O Segredo por trás da Chave do Baú
Viola, Saúde e Paz!
Por acaso conhece o nome onomatorganologia? E separado, onomato-organologia, já ouviu falar?
Pois é… em Primeiro de abril de 2023 já escrevíamos por aqui os Brevis Articulus, onde apontamos aprofundamentos sobre o vastíssimo banco de dados que levantamos e organizamos e que acabaram por culminar em nosso livro A Chave do Baú. Na verdade, tínhamos começado aqui três meses antes, em janeiro. Mesmo assim, por ser citado como “dia da mentira”, brincamos naquele dia, pelas redes sociais, que teríamos “inventado um embrião de uma nova ciência, inspirado num olhar científico milenar” (que foi o título da postagem). Com nome em grego e tudo: zoeira total…
Mas… já ouviram falar que precisamos ter cuidado com o que desejamos, pois pode acontecer? Pois é… agora, apenas seis meses depois, estamos no caminho de conseguir aprovação científica do termo não como “nova ciência” (aí já seria demais), mas como uma técnica metodológica, desenvolvida a partir de outras metodologias existentes. O nome, aquele mesmo, só que em separado: onomato-organologia. Por que inventar um nome? Ora… porque somos o “pai” da “criança”, que não tem “mãe” humana: não acha que temos o direito de batizar?
Bom, o Tempo é que é, de fato, o verdadeiro “pai” nestes casos, onde a “mãe” seria a Ciência. Então, enquanto esperamos para ver se o Tempo vai confirmar nossas postulações, resolvemos revisar e trazer para cá o texto original, a “zoeira”, a raiz brincalhona sobre aquele que é, falando sério, o segredo por trás de A Chave do Baú, pois este título na verdade se refere à metodologia desenvolvida e lançada para desvendar segredos históricos, “tesouros” sobre instrumentos musicais. Nosso livro, portanto, poderia ser chamado de “onomato-organologia”, só que ficaria bem menos charmoso.
Segue o texto: apontamos a nós mesmos entre aspas, trazendo o tal em primeira pessoa, como foi escrito, para deguste geral e registro histórico aqui:
“Onomatorganologia?

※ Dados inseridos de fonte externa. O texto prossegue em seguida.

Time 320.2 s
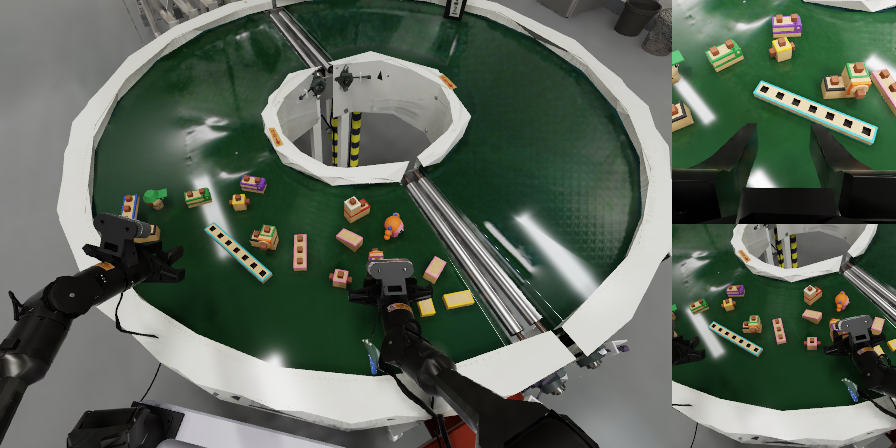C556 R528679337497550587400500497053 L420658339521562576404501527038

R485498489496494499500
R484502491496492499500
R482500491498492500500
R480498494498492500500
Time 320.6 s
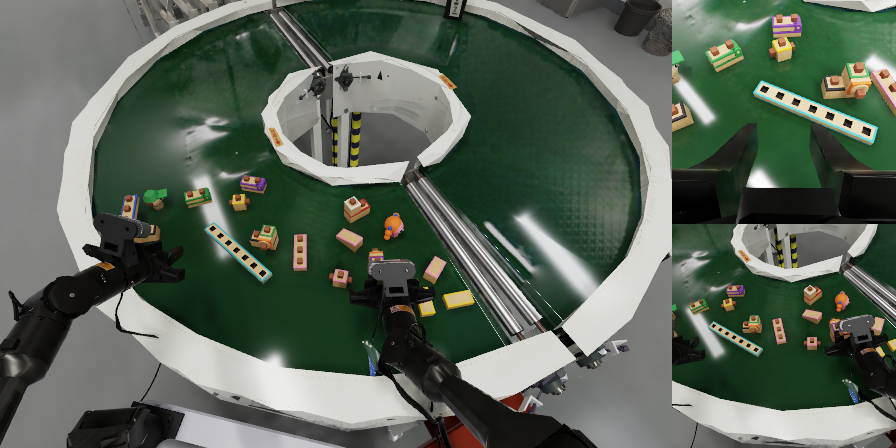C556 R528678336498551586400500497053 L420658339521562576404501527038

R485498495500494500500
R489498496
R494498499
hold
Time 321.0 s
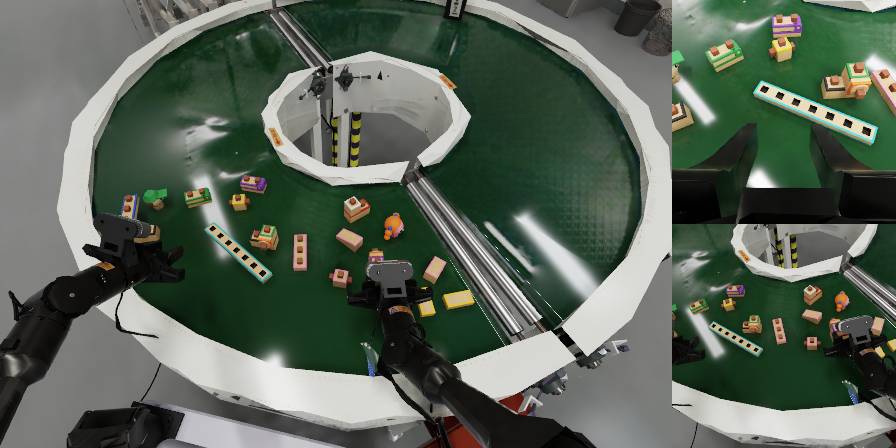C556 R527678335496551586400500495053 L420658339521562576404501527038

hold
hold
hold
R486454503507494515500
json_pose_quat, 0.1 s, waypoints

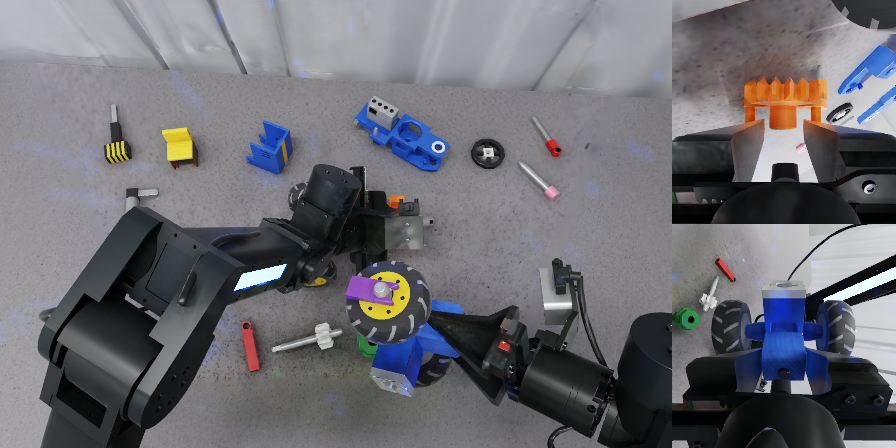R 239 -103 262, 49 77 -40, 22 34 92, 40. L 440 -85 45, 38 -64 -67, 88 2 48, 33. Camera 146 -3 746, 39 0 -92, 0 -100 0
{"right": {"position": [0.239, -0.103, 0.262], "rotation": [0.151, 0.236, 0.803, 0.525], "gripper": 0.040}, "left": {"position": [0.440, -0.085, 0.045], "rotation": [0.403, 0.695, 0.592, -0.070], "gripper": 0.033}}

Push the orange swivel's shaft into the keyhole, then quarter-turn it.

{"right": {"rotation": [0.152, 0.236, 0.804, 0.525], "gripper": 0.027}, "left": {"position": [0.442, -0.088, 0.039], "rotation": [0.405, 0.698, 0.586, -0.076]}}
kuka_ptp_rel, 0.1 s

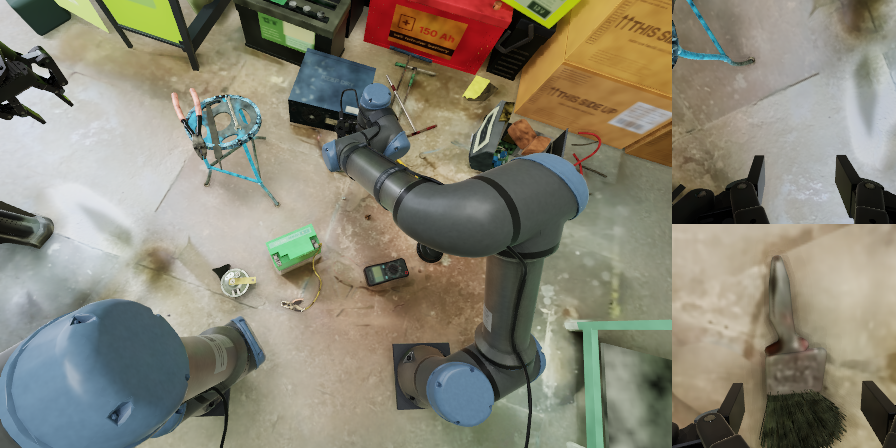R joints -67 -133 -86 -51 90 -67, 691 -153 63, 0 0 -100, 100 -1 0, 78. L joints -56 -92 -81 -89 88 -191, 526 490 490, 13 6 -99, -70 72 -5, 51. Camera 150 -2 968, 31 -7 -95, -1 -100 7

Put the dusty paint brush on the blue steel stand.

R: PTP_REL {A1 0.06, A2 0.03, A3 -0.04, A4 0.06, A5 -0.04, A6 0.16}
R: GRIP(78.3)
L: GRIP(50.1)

Não, você nunca ouviu falar, porque acabei de inventar. Achei divertido lançá-lo exatamente em um “primeiro de abril”, e utilizando linguagem coloquial, brincalhona… Fala a verdade, o academicismo às vezes não cansa um pouco? Por outro lado, muitos gostam de um texto leve, despretensioso, “engraçadinho”… E além disso, estamos numa rede social, então relaxa. E curta (“curta, comente, compartilhe, se inscreva no canal, clique no sininho”, et cetera).

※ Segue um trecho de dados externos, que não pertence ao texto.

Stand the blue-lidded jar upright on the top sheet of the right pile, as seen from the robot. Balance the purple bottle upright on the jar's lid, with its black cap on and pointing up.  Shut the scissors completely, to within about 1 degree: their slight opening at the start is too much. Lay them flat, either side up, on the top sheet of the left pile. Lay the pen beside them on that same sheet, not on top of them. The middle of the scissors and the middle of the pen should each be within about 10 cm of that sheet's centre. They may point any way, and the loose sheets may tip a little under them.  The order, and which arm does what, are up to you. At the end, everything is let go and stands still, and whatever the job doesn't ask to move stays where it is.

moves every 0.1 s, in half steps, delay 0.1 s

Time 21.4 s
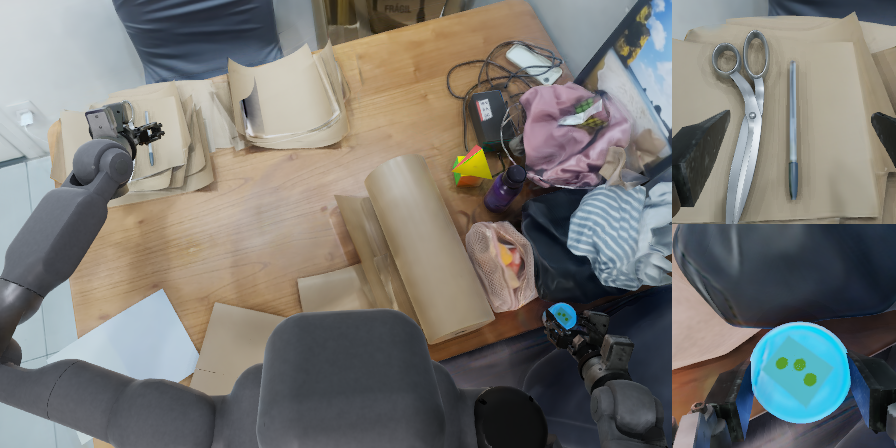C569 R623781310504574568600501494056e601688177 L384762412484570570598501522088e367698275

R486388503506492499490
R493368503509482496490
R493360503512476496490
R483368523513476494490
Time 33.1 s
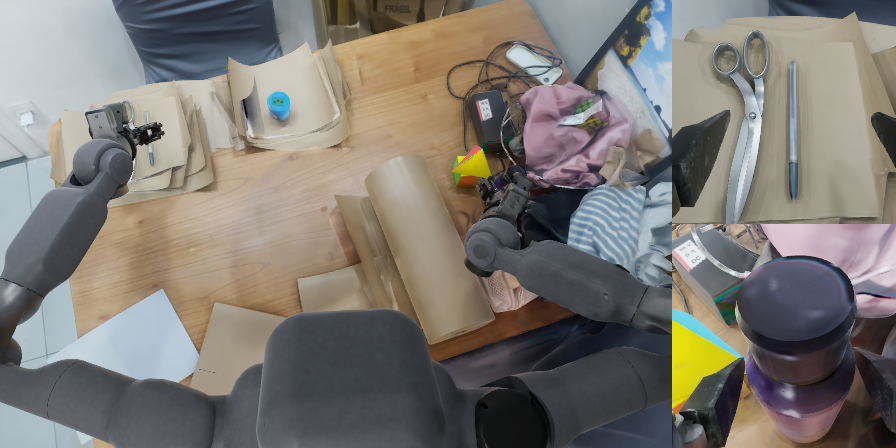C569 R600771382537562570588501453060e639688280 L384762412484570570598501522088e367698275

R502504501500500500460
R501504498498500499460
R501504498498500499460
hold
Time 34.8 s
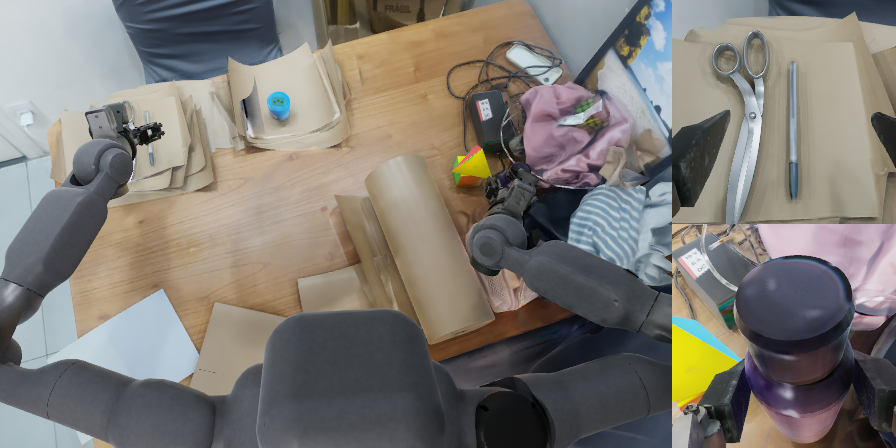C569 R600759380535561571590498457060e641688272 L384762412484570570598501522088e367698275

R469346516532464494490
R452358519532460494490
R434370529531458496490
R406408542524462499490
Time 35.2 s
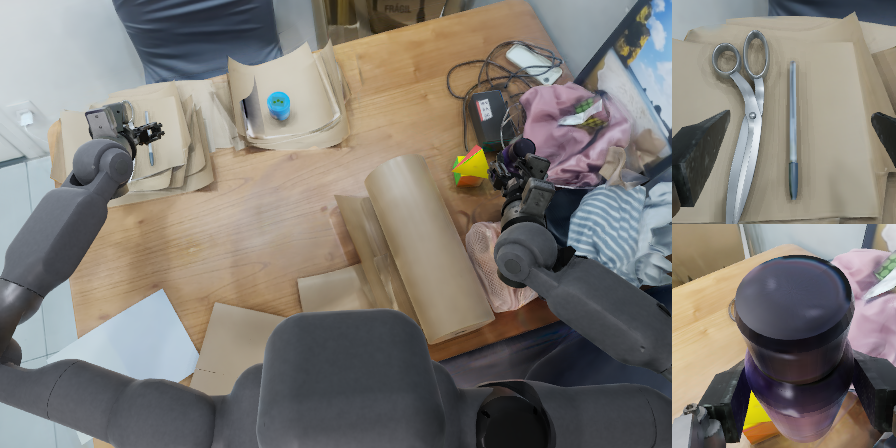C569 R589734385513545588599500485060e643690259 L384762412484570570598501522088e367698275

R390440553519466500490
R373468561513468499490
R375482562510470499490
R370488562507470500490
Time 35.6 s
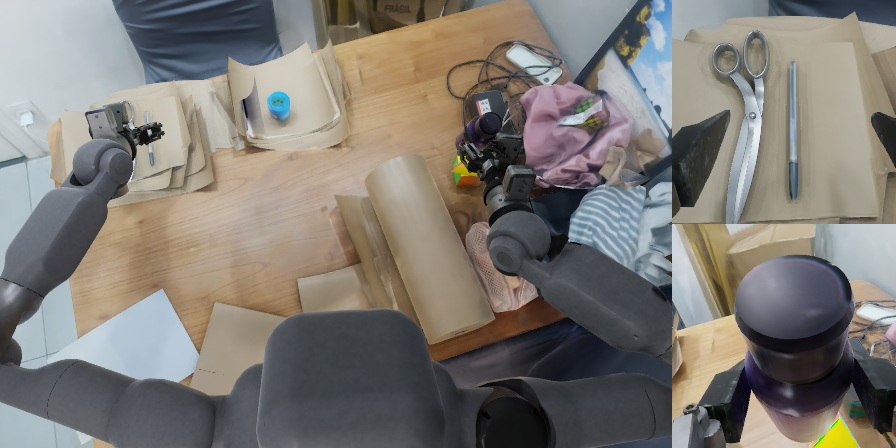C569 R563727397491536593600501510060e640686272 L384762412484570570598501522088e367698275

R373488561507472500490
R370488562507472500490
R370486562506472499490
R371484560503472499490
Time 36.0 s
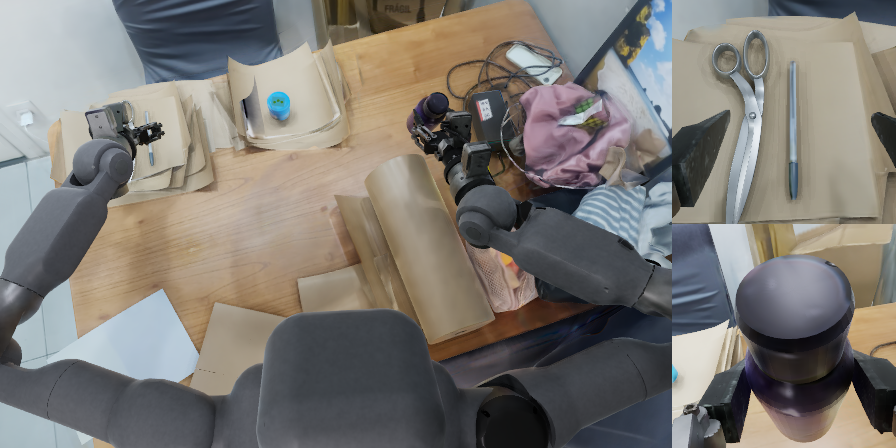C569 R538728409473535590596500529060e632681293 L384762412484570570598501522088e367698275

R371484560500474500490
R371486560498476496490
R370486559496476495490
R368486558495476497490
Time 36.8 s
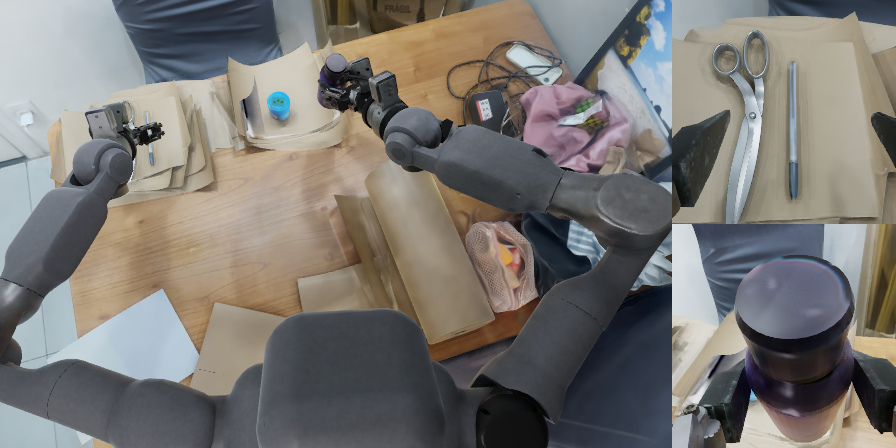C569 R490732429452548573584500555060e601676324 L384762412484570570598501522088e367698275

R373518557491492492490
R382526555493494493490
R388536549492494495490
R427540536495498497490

“Onomatorganologia” não “vem” do grego, eu é que quis trazê-lo de lá, porque quis e pronto: onoma, “nome”; organo, “instrumento musical”; logia (a partir de logus), “estudo, ciência, escrita”. Seria, se ou quando vier a existir, “a ciência que estuda o desenvolvimento histórico-social dos instrumentos musicais com ênfase em seus nomes”… mas, por enquanto, me dedico mais aos “cordofones”, que quer dizer “instrumentos musicais de cordas”.
Uma besteira sem tamanho, não é? Afinal, já existem ciências que estudam palavras, entre as chamadas “linguísticas”, especialmente ramos como a etimologia (etimo, “origem”), filologia (filos, “amor”) e a abrangente lexicografia (lexico, “conjunto”). E também já há ciência que estuda características dos instrumentos musicais, a “xará” com nome mais curto, organologia, ramo da musicologia.

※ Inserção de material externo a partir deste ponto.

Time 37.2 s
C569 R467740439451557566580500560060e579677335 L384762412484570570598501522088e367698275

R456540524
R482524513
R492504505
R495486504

Sobretudo, convenhamos: quem sou eu “na fila do pão” para aventar a questionar ciências consolidadas há tantos séculos? É óbvio que só posso estar querendo aparecer…
Bom… eu sou apenas um “curioso”: periergos (em grego), curiosi ou curiosus (em latim), neugierig (em alemão), inquisitive (em inglês), curiós (em catalão), curieux (em francês)… Um curioso em vários idiomas, mas nada mais que um curioso, que não tem preguiça de ler e refletir.
Também sou brasileiro, terra onde vejo ser cultivada popularmente a cultura da bipolaridade, quero dizer, onde só se pode gostar algo se for “A” ou “B”: político, religião, time de futebol… só pode “preto ou branco”, “homem ou mulher”, “bom ou mal”… Me cresci (sobretudo, no abdômen) não vendo muitas considerações de mais de duas posições antagonicamente opostas para cada situação, embora, curiosamente, veja grafias diferentes para uma palavra só, como “abdôme”, “abdômen”, “abdômem” (com ou sem acento circunflexo)… Este é o meu país, minha língua, somos nós. Cheios de incoerências, mas se a gente falar sobre elas, podemos ser mal entendidos, atacados. Mesmo no meu caso, que demonstro todo dia que amo, bem mais do que a maioria, o nosso país, nossa língua, nossa cultura maluca.
Posso dizer que sou anarquista: ser anarquista no Brasil hoje é estudar, é ler e refletir por conta própria; é ver que o radicalismo da bipolaridade só pode estar errado, pois gera divisão, violência, argumentos estúpidos e sem fundamentos. Ser anarquista é descobrir que quem procura o Conhecimento, sem preguiça e com honestidade, pode achá-lo; que a Ciência nunca foi estática, resolvida, definitiva, ao contrário, sempre evolui, ad infinitum (e sim, as citações em outras línguas, principalmente em grego e latim, são para tirar sarro mesmo, ou “me amostrar”, como se diz em algumas das variações regionais brasileiras).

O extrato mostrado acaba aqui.